AFRIQUE-EPIDEMIE-POINT
Dakar, 24 août (APS) – L’Organisation mondiale de la santé (OMS) a décliné, lundi marquant le centième du déclenchement de l’épidémie d’Ebola en République démocratique du Congo, cinq priorités visant dans les prochaines semaines à prendre un coup d’avance sur la maladie qui a déjà été fatale à 2. 642 personnes.
Par la voix de sa directrice régionale des urgences en Afrique, le docteur Marie Roseline Belizaire, l’OMS a notamment déclaré vouloir prendre un coup d’avance sur l’épidémie à travers la mise en œuvre de cinq priorités.
Dans des propos rapportés par Onu-info, le site d’information des Nations unies, la responsable de l’OMS évoque le renforcement du rôle des communautés, l’intensification de la surveillance et du suivi des cas contacts.
Le docteur Belizaire parle également d’une meilleure protection des soignants et d’une consolidation de la préparation transfrontalière, avec l’objectif de porter le suivi des contacts à 95 %, et la capacité de prise en charge jusqu’à 3 000 lits.
Cent jours après la déclaration de l’épidémie en RDC, près de 90 cas confirmés d’Ebola ont été recensés chaque jour en moyenne, un rythme supérieur à celui des épidémies de 2014-2016 en Afrique de l’Ouest et de 2018-2020 en RDC, a souligné le même jour à Genève, l’OMS.
L’agence onusienne en charge de la santé fait état de 5.515 cas et 2.642 décès, soit un taux de mortalité de près de 48 %. L’épidémie touchant désormais six provinces, avec l’Ituri demeurant l’épicentre et couvrant environ 85 % des cas et 79 % des décès.
‘’Nous pouvons maîtriser cette épidémie, mais seulement grâce à une intensification des actions dans les communautés touchées’’, a souligné lundi le directeur général de l’OMS, le docteur Tedros Adhanom Ghebreyesus, non sans rappeler l’importance d’une réponse conduite par les autorités nationales et locales, dotée des ressources nécessaires et soutenue par une mobilisation résolue des partenaires.
En 100 jours, la riposte a considérablement gagné en ampleur et en capacité. Le dispositif de dépistage est passé d’un seul site à 19 laboratoires, désormais capables d’analyser plus de 3.000 échantillons par jour, a-t-il assuré dans une déclaration rapportée par la même source.
Le directeur général de l’OMS a, en même temps, signalé que la capacité de prise en charge des patients est en 100 jours de moins de 10 lits à plus de 1.300, tandis que les activités d’engagement communautaire ont permis d’atteindre plus de 2,5 millions de personnes.

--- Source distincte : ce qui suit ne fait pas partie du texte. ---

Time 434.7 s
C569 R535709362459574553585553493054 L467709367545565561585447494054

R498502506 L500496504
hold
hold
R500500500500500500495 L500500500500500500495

Selon le docteur Ghebreyesus, le suivi des contacts est passé de 9 % lors de la première semaine de l’épidémie à 84 % au 18 août.

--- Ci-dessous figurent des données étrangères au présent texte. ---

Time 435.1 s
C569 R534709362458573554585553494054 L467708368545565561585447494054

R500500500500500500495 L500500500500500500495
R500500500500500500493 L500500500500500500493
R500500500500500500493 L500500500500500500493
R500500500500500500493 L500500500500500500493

Révélant avoir déployé plus de 260 experts, acheminé plus de 330 tonnes de fournitures médicales et logistiques essentielles et alloué 5, 6 millions de dollars aux opérations d’urgence, l’OMS assure que les efforts scientifiques se sont intensifiés, avec des essais cliniques sur des traitements potentiels, l’évaluation de vaccins candidats et le déploiement du premier test moléculaire de diagnostic du virus Bundibugyo.
Par ailleurs, les décès survenus en dehors des centres de traitement ont représenté environ 60 % des 260 décès hebdomadaires enregistrés au cours des six dernières semaines, mettant en lumière les difficultés persistantes à détecter précocement les cas, à orienter rapidement les malades vers les structures de soins et à leur assurer un accès au traitement, estime l’OMS.
L’agence onusienne fait en même temps savoir que la mortalité parmi les patients admis dans les centres de traitement peut refléter une prise en charge tardive, à un stade déjà avancé de la maladie.
La propagation se poursuit en outre dans les foyers actifs, tandis que des cas apparaissent dans de nouvelles zones. Insécurité, déplacements de populations, attaques contre les établissements de santé et difficultés d’accès continuent d’entraver la riposte.